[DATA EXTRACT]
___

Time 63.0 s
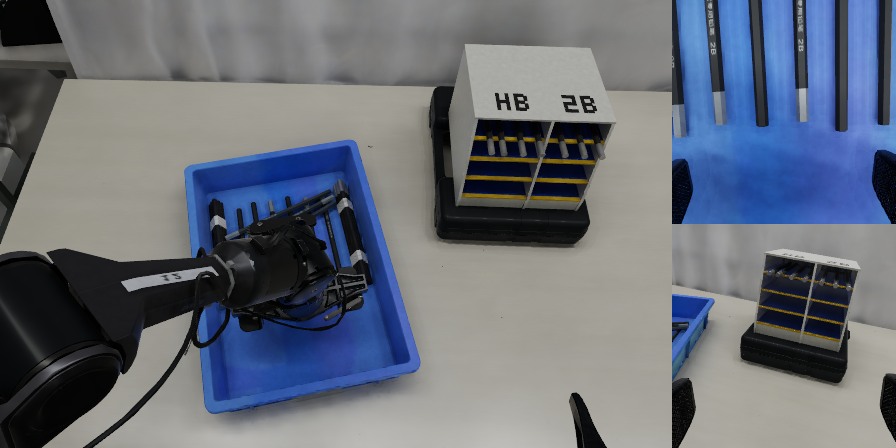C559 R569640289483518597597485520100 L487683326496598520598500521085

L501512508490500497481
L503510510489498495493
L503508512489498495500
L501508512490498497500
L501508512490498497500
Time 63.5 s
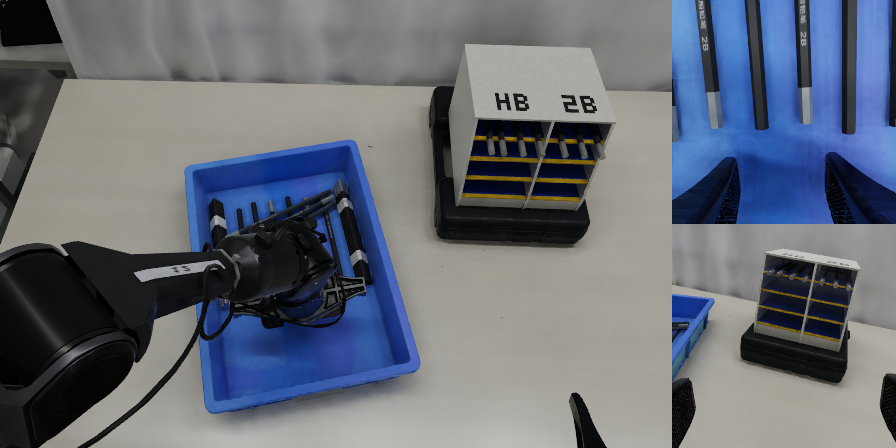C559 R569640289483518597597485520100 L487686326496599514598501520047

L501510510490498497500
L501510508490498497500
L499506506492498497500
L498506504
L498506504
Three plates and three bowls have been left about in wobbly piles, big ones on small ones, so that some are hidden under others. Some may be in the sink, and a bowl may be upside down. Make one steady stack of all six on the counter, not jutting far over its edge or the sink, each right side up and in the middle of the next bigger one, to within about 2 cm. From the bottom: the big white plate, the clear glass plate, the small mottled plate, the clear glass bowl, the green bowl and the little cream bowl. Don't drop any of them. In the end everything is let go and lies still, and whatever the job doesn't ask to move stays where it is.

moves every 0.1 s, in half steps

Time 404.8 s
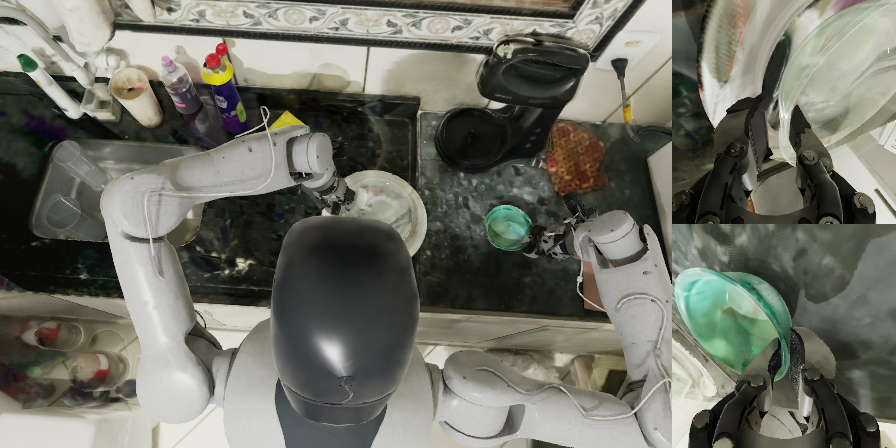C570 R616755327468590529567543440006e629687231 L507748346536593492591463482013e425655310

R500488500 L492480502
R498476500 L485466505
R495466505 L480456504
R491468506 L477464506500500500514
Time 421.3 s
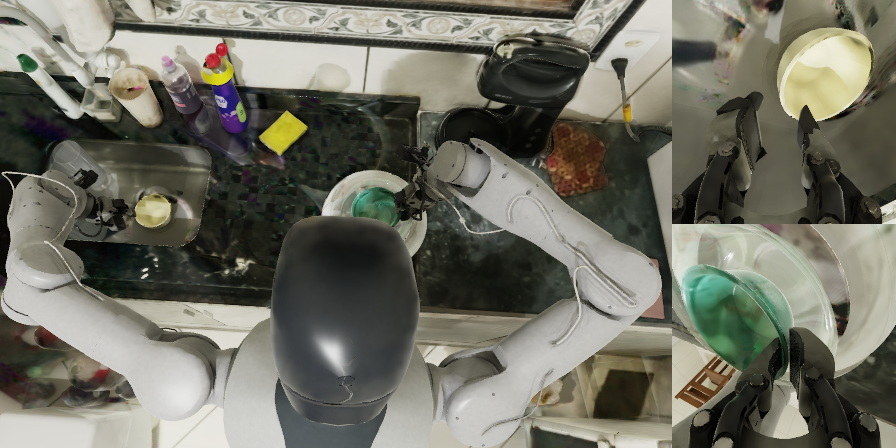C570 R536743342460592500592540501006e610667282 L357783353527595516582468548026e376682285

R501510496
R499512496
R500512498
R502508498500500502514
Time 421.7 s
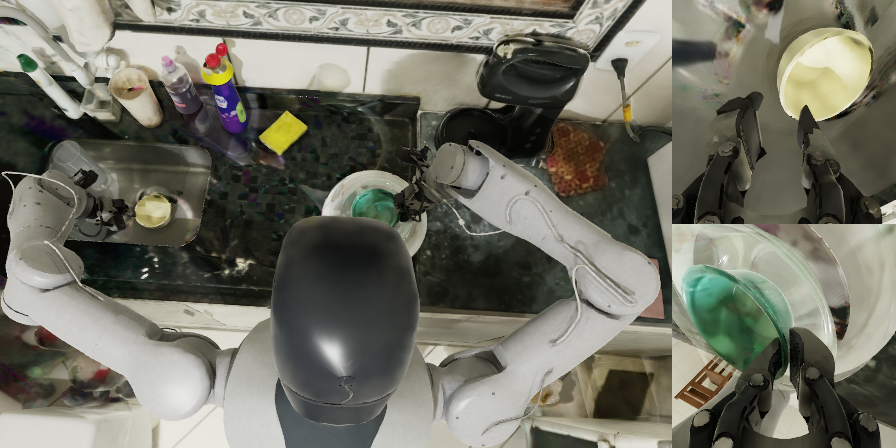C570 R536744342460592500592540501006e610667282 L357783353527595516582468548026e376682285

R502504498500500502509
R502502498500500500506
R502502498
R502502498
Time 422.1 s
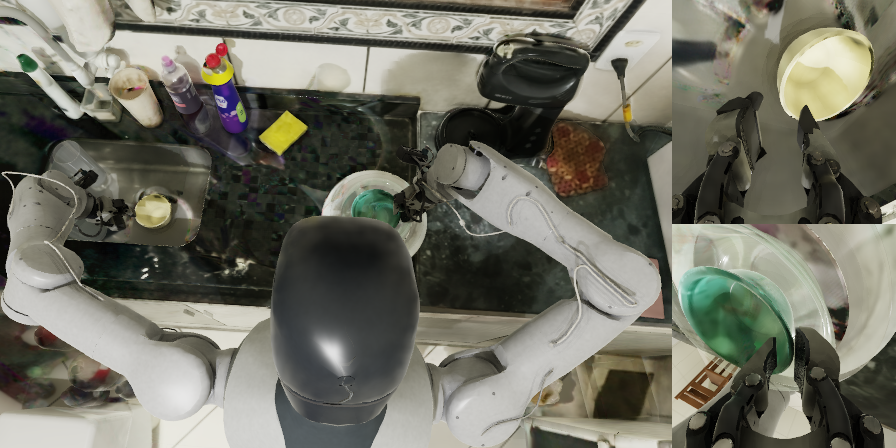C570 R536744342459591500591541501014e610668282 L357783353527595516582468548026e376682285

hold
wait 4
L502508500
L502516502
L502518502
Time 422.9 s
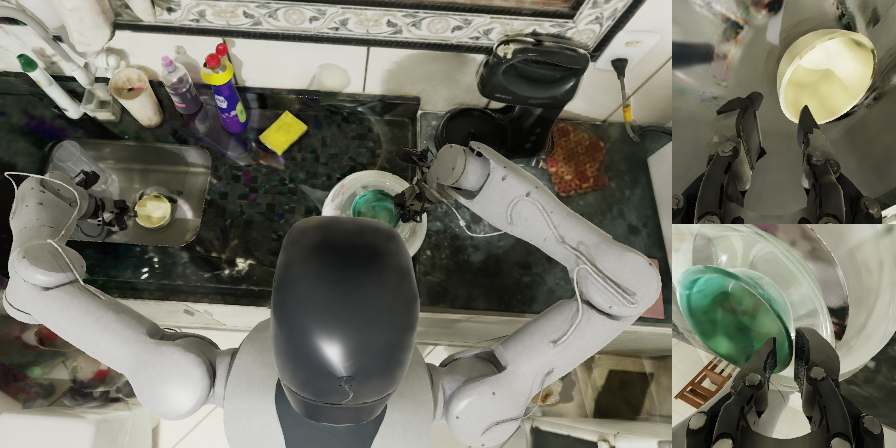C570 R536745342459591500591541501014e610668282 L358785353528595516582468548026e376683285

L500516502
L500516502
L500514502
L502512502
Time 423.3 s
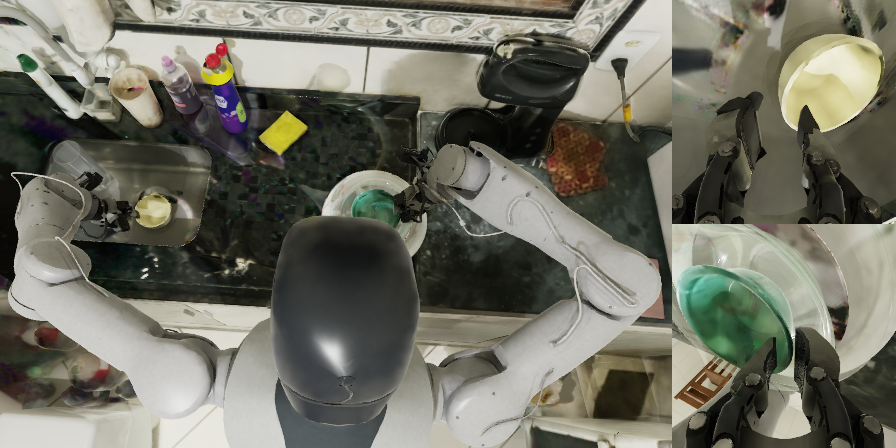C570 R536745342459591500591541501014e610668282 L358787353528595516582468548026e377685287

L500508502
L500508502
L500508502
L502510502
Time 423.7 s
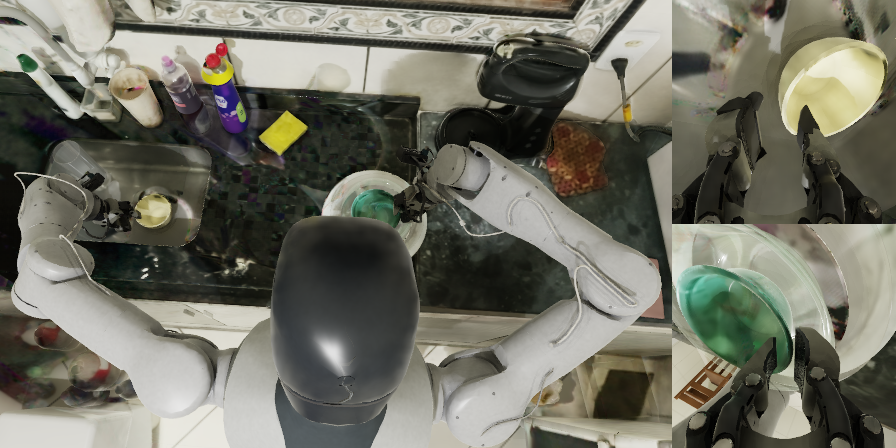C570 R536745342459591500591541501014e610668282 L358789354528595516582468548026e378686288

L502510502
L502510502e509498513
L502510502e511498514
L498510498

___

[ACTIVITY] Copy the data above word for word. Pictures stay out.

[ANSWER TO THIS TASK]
Time 63.0 s
C559 R569640289483518597597485520100 L487683326496598520598500521085

L501512508490500497481
L503510510489498495493
L503508512489498495500
L501508512490498497500
L501508512490498497500
Time 63.5 s
C559 R569640289483518597597485520100 L487686326496599514598501520047

L501510510490498497500
L501510508490498497500
L499506506492498497500
L498506504
L498506504
Three plates and three bowls have been left about in wobbly piles, big ones on small ones, so that some are hidden under others. Some may be in the sink, and a bowl may be upside down. Make one steady stack of all six on the counter, not jutting far over its edge or the sink, each right side up and in the middle of the next bigger one, to within about 2 cm. From the bottom: the big white plate, the clear glass plate, the small mottled plate, the clear glass bowl, the green bowl and the little cream bowl. Don't drop any of them. In the end everything is let go and lies still, and whatever the job doesn't ask to move stays where it is.

moves every 0.1 s, in half steps

Time 404.8 s
C570 R616755327468590529567543440006e629687231 L507748346536593492591463482013e425655310

R500488500 L492480502
R498476500 L485466505
R495466505 L480456504
R491468506 L477464506500500500514
Time 421.3 s
C570 R536743342460592500592540501006e610667282 L357783353527595516582468548026e376682285

R501510496
R499512496
R500512498
R502508498500500502514
Time 421.7 s
C570 R536744342460592500592540501006e610667282 L357783353527595516582468548026e376682285

R502504498500500502509
R502502498500500500506
R502502498
R502502498
Time 422.1 s
C570 R536744342459591500591541501014e610668282 L357783353527595516582468548026e376682285

hold
wait 4
L502508500
L502516502
L502518502
Time 422.9 s
C570 R536745342459591500591541501014e610668282 L358785353528595516582468548026e376683285

L500516502
L500516502
L500514502
L502512502
Time 423.3 s
C570 R536745342459591500591541501014e610668282 L358787353528595516582468548026e377685287

L500508502
L500508502
L500508502
L502510502
Time 423.7 s
C570 R536745342459591500591541501014e610668282 L358789354528595516582468548026e378686288

L502510502
L502510502e509498513
L502510502e511498514
L498510498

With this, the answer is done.